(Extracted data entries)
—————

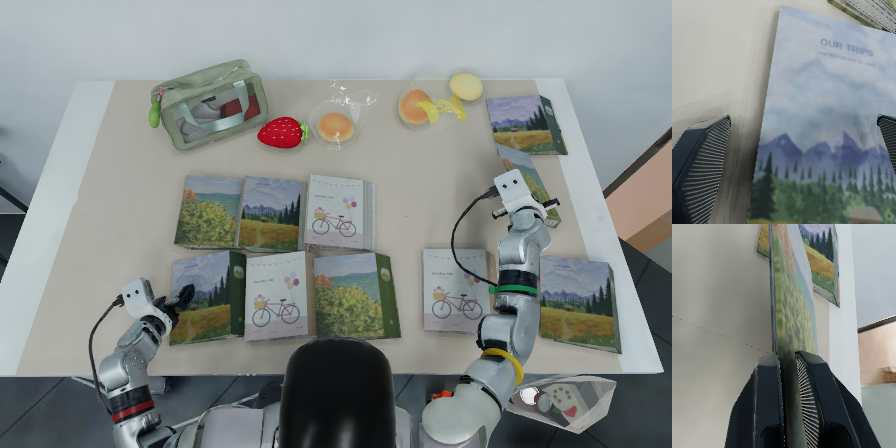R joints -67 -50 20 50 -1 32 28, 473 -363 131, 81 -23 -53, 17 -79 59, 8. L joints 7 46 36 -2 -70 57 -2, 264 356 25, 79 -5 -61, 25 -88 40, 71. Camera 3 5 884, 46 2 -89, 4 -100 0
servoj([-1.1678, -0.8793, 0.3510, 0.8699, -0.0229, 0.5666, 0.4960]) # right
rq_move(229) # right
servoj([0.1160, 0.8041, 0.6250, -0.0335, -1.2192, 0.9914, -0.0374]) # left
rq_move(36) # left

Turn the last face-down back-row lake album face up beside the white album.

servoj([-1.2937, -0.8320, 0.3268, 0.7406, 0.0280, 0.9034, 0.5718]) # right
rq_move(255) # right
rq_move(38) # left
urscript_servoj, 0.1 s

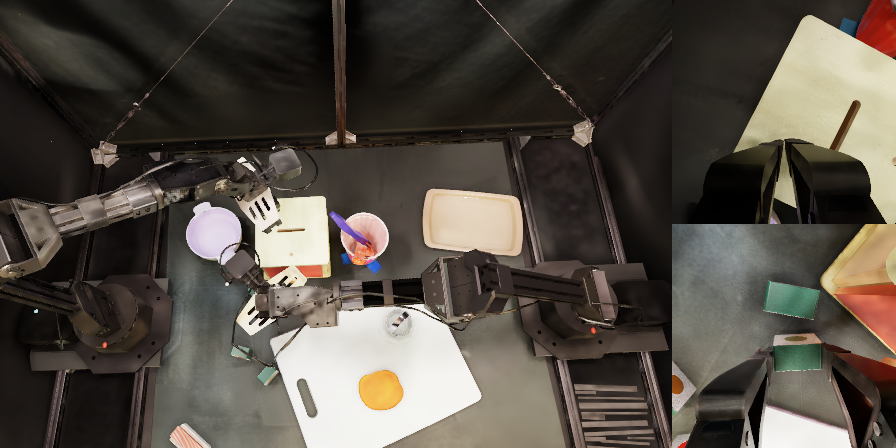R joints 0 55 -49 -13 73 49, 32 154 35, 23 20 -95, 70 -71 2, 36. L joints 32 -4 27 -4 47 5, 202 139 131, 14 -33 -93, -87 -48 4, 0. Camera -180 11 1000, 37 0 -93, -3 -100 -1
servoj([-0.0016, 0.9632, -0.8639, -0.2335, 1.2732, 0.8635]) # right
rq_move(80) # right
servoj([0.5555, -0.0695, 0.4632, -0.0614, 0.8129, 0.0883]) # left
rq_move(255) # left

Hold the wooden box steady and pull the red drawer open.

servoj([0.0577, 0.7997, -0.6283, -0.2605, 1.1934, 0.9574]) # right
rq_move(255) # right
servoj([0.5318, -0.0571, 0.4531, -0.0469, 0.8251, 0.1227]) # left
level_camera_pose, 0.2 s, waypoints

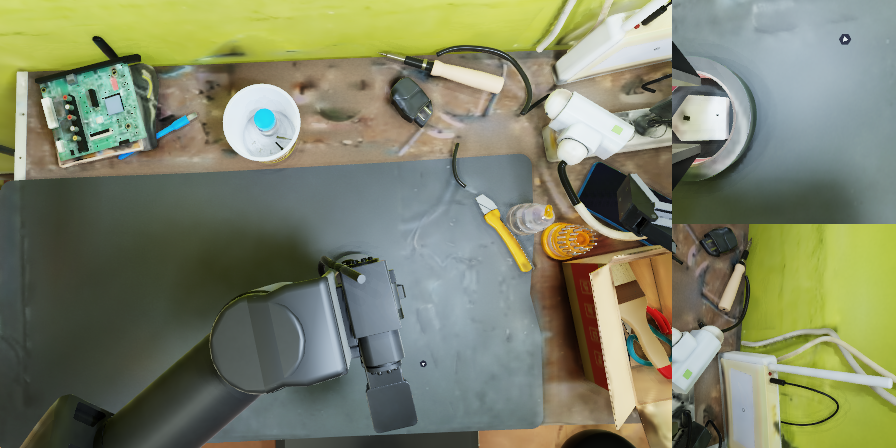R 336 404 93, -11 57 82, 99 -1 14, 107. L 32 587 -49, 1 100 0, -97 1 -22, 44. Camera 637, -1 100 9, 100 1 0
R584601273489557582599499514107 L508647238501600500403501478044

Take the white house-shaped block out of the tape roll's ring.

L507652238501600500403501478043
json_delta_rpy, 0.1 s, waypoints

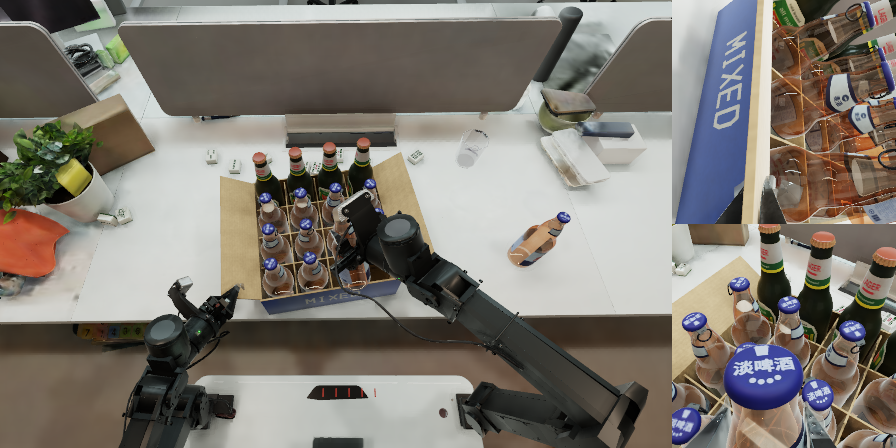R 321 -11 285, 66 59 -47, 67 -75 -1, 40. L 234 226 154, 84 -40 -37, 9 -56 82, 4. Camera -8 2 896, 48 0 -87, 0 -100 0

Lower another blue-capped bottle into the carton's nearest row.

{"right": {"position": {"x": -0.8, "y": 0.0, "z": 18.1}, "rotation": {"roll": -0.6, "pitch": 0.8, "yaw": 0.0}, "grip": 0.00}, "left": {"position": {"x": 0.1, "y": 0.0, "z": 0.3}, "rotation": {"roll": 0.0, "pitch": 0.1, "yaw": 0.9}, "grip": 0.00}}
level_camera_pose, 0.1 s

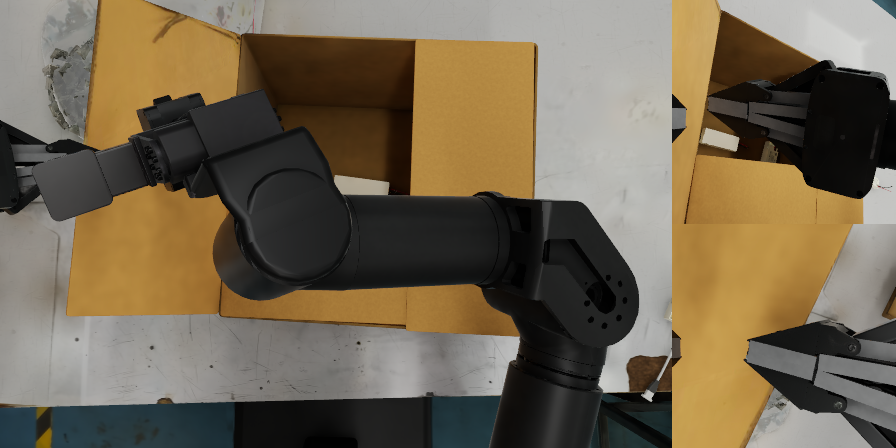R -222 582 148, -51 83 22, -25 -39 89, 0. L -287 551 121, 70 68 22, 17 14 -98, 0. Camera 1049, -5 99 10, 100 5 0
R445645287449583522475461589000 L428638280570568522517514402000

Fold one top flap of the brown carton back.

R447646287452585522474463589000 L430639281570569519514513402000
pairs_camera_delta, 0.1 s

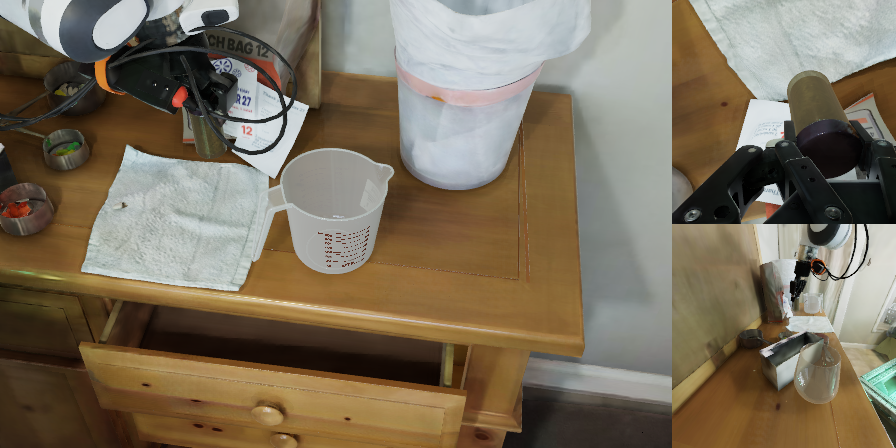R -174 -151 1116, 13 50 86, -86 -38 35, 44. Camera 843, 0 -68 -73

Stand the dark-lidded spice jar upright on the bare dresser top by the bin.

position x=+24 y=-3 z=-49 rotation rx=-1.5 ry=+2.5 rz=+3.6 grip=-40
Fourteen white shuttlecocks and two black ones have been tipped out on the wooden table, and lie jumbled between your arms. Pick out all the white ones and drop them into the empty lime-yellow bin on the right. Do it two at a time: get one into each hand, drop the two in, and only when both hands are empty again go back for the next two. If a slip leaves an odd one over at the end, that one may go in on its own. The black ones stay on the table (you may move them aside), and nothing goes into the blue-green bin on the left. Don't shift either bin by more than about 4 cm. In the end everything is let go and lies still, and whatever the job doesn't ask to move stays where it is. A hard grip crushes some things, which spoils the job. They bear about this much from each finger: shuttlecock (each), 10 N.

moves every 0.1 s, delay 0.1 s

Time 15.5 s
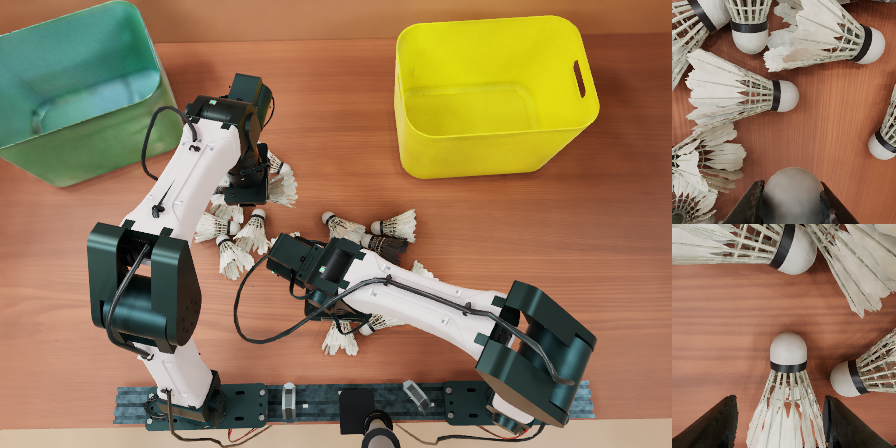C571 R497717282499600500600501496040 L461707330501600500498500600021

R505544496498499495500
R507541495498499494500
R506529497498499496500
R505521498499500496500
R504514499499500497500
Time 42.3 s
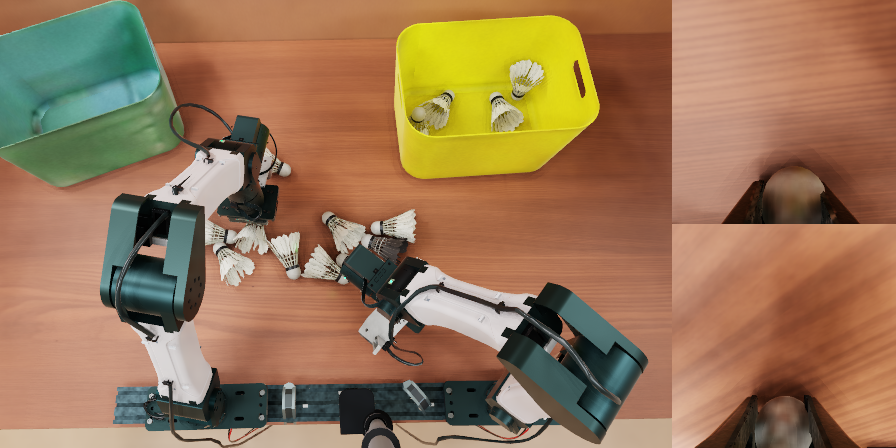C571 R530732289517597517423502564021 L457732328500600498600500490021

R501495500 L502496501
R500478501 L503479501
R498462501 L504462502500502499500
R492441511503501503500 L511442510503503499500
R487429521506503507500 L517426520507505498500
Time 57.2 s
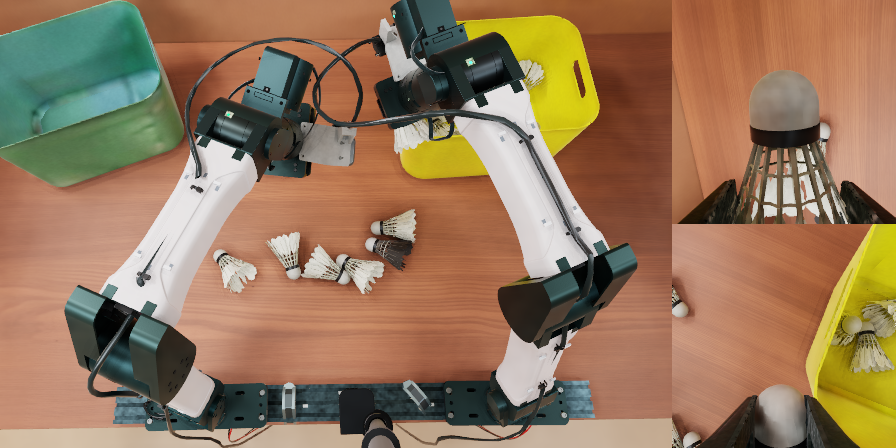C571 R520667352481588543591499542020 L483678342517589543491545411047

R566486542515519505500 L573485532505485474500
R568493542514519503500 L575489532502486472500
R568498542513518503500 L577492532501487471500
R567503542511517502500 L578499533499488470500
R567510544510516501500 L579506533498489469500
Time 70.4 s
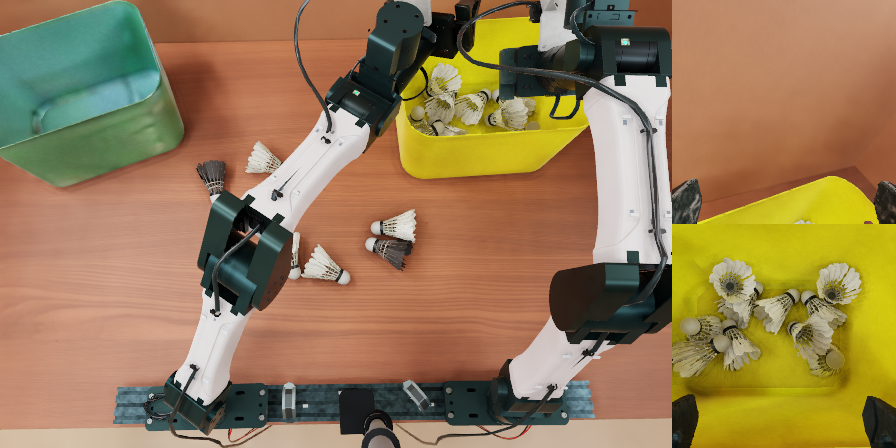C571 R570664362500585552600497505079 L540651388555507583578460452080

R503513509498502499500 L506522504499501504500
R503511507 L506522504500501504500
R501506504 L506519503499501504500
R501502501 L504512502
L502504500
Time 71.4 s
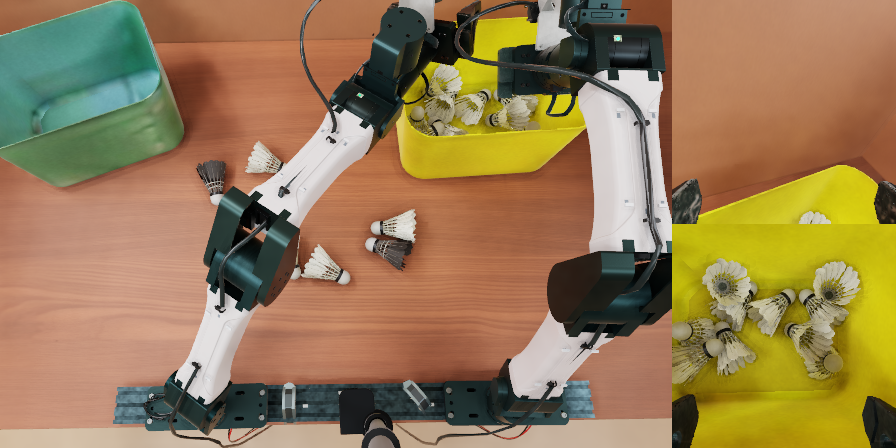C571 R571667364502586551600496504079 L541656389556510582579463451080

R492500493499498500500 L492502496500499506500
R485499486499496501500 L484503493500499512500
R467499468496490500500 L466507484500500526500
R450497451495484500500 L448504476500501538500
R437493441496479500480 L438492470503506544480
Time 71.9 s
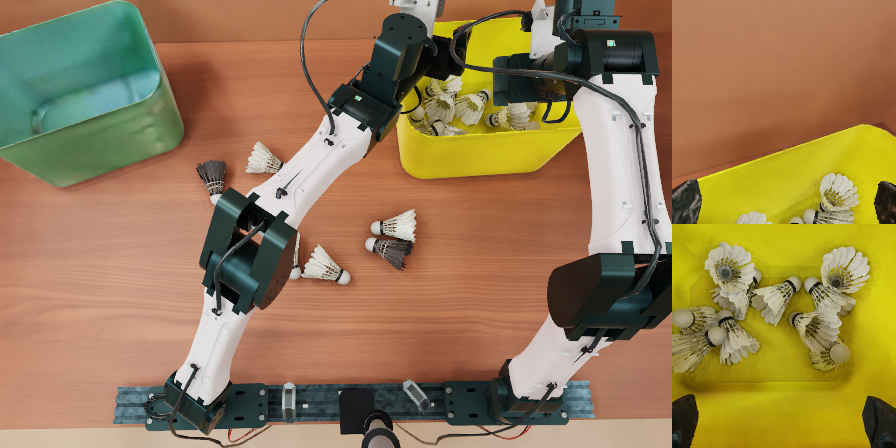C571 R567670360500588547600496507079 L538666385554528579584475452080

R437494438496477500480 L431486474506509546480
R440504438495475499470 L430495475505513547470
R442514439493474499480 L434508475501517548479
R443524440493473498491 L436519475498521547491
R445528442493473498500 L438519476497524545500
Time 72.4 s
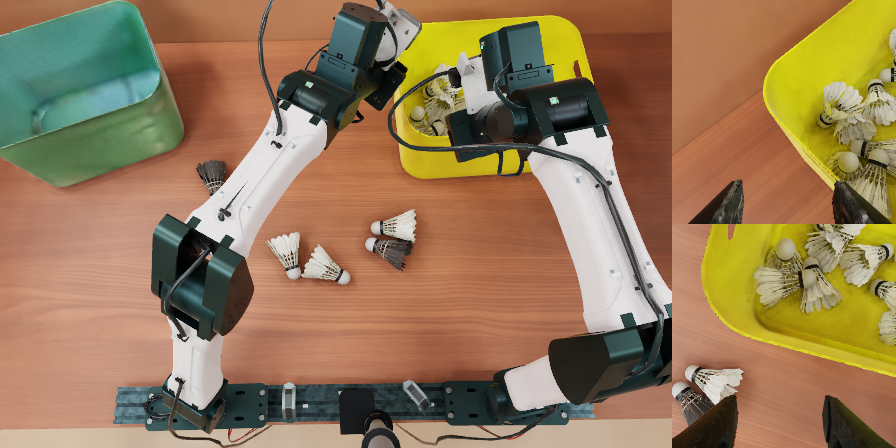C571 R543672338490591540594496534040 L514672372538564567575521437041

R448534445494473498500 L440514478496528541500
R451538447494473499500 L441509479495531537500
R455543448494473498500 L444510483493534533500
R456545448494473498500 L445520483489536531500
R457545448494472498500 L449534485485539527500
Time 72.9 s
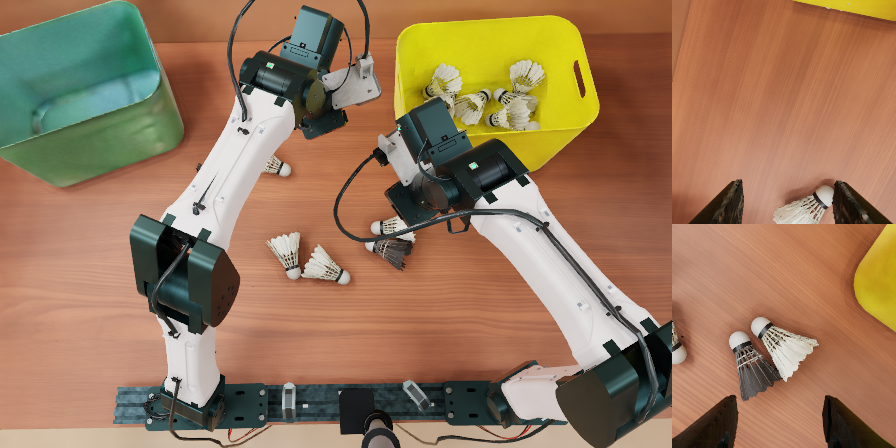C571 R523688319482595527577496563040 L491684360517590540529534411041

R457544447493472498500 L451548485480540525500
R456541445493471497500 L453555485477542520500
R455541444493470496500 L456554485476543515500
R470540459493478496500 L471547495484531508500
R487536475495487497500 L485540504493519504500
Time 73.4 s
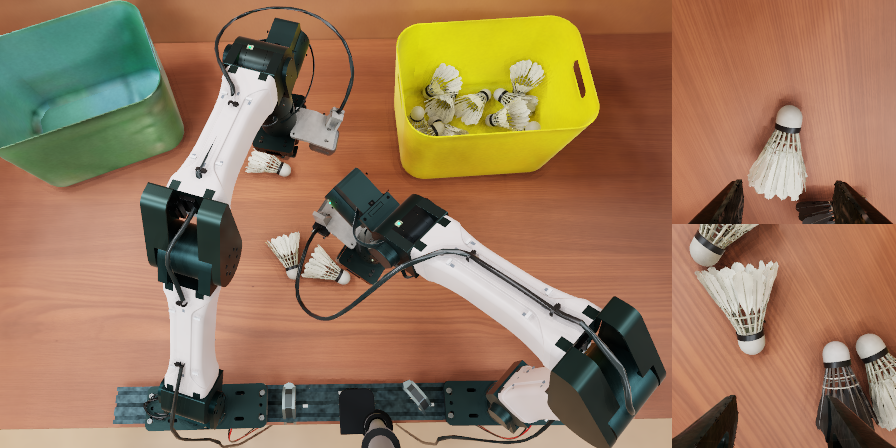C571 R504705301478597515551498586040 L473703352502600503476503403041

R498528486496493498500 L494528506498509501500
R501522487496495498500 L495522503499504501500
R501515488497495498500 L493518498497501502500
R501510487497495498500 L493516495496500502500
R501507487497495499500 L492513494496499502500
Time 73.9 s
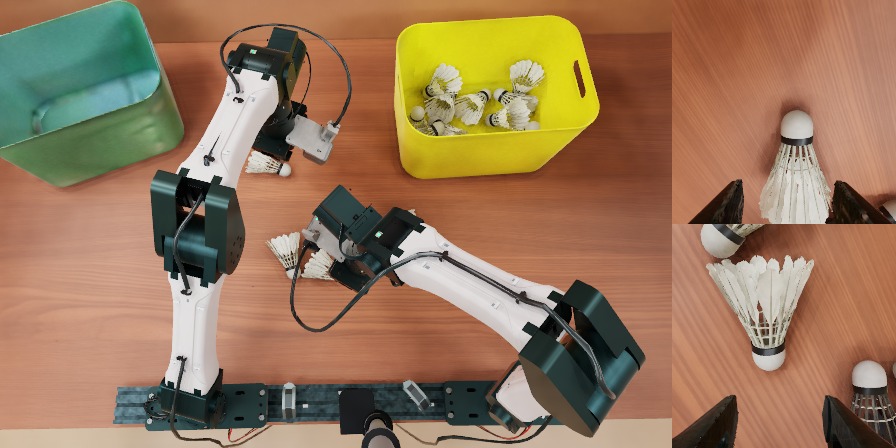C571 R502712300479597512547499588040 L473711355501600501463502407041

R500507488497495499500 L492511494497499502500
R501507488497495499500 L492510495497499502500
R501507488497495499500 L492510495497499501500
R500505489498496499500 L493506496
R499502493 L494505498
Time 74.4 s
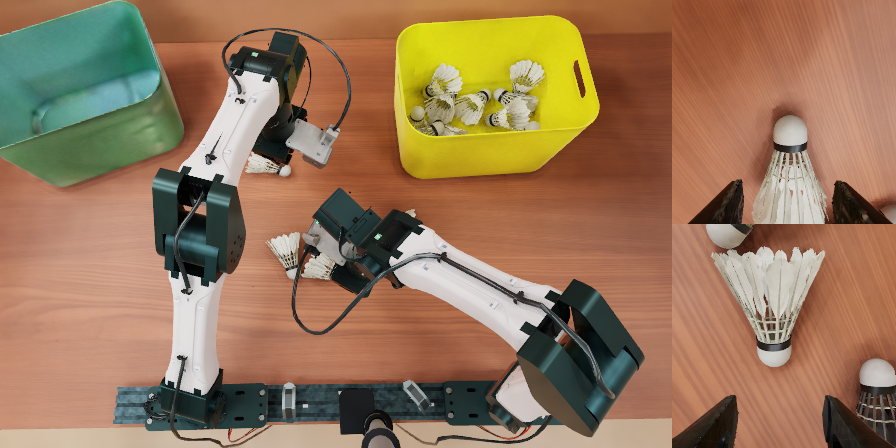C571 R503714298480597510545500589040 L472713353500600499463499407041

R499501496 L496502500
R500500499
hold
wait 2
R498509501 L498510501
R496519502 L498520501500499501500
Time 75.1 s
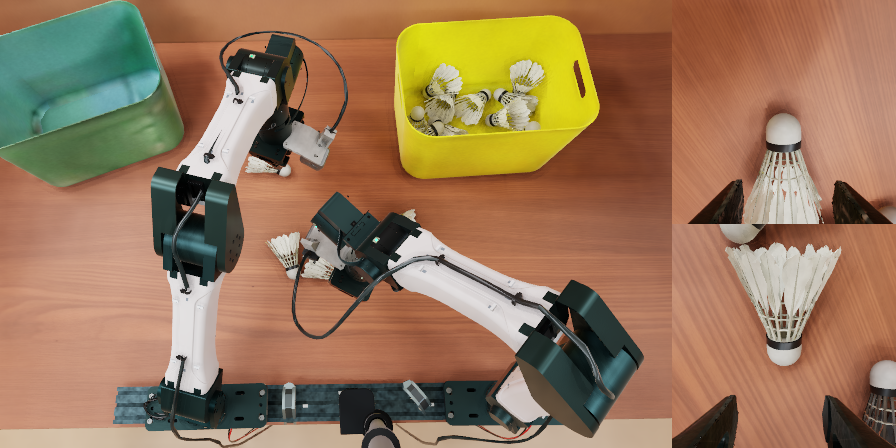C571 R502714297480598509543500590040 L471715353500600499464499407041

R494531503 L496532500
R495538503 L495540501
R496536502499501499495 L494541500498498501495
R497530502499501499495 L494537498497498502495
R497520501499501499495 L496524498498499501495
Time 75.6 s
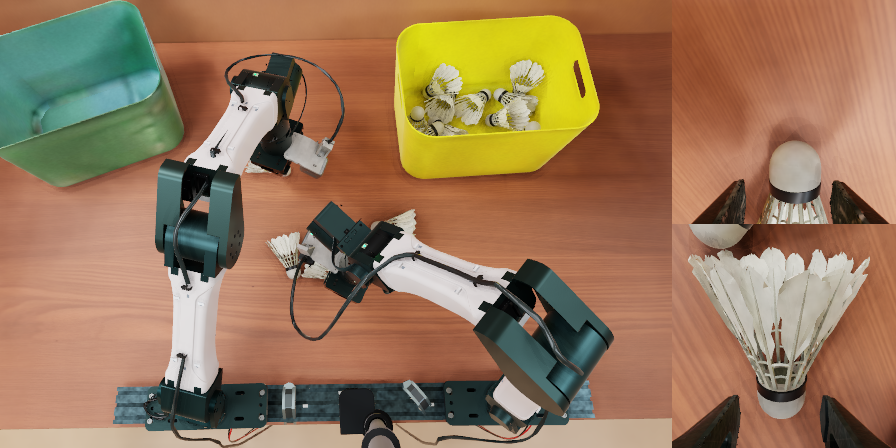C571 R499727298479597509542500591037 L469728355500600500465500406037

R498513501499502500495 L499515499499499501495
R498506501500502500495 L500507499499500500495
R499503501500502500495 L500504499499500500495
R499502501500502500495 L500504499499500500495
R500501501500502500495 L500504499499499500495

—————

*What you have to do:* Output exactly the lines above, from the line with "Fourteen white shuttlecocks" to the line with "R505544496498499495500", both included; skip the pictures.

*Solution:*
Fourteen white shuttlecocks and two black ones have been tipped out on the wooden table, and lie jumbled between your arms. Pick out all the white ones and drop them into the empty lime-yellow bin on the right. Do it two at a time: get one into each hand, drop the two in, and only when both hands are empty again go back for the next two. If a slip leaves an odd one over at the end, that one may go in on its own. The black ones stay on the table (you may move them aside), and nothing goes into the blue-green bin on the left. Don't shift either bin by more than about 4 cm. In the end everything is let go and lies still, and whatever the job doesn't ask to move stays where it is. A hard grip crushes some things, which spoils the job. They bear about this much from each finger: shuttlecock (each), 10 N.

moves every 0.1 s, delay 0.1 s

Time 15.5 s
C571 R497717282499600500600501496040 L461707330501600500498500600021

R505544496498499495500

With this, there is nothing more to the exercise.